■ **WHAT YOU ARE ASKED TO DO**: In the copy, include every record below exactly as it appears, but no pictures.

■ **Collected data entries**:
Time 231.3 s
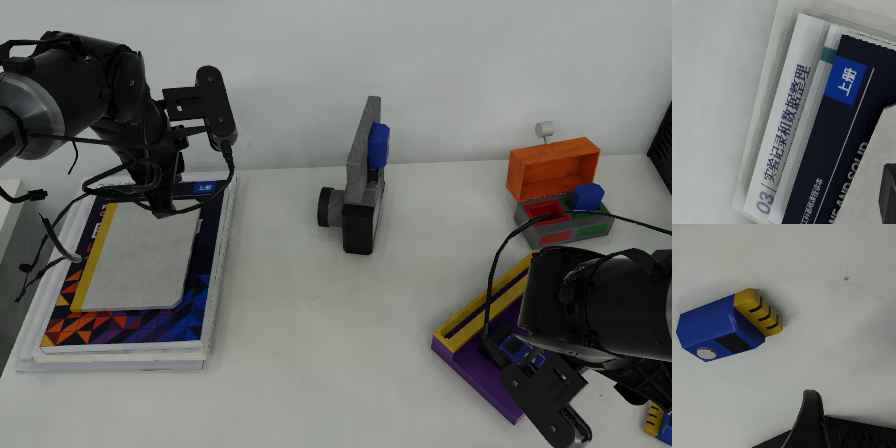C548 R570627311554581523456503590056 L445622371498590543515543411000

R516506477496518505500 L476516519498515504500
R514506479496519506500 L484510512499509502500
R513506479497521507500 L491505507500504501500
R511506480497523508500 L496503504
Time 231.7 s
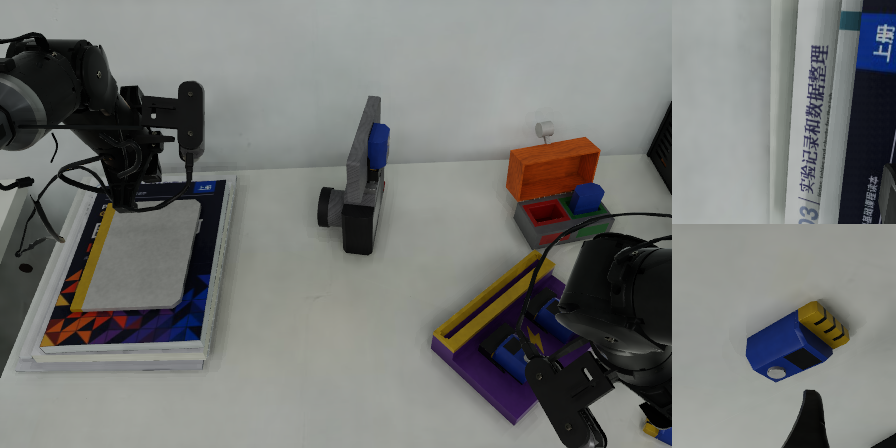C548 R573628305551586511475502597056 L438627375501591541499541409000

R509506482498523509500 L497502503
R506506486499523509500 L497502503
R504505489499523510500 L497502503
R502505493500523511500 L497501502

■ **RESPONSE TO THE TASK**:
Time 231.3 s
C548 R570627311554581523456503590056 L445622371498590543515543411000

R516506477496518505500 L476516519498515504500
R514506479496519506500 L484510512499509502500
R513506479497521507500 L491505507500504501500
R511506480497523508500 L496503504
Time 231.7 s
C548 R573628305551586511475502597056 L438627375501591541499541409000

R509506482498523509500 L497502503
R506506486499523509500 L497502503
R504505489499523510500 L497502503
R502505493500523511500 L497501502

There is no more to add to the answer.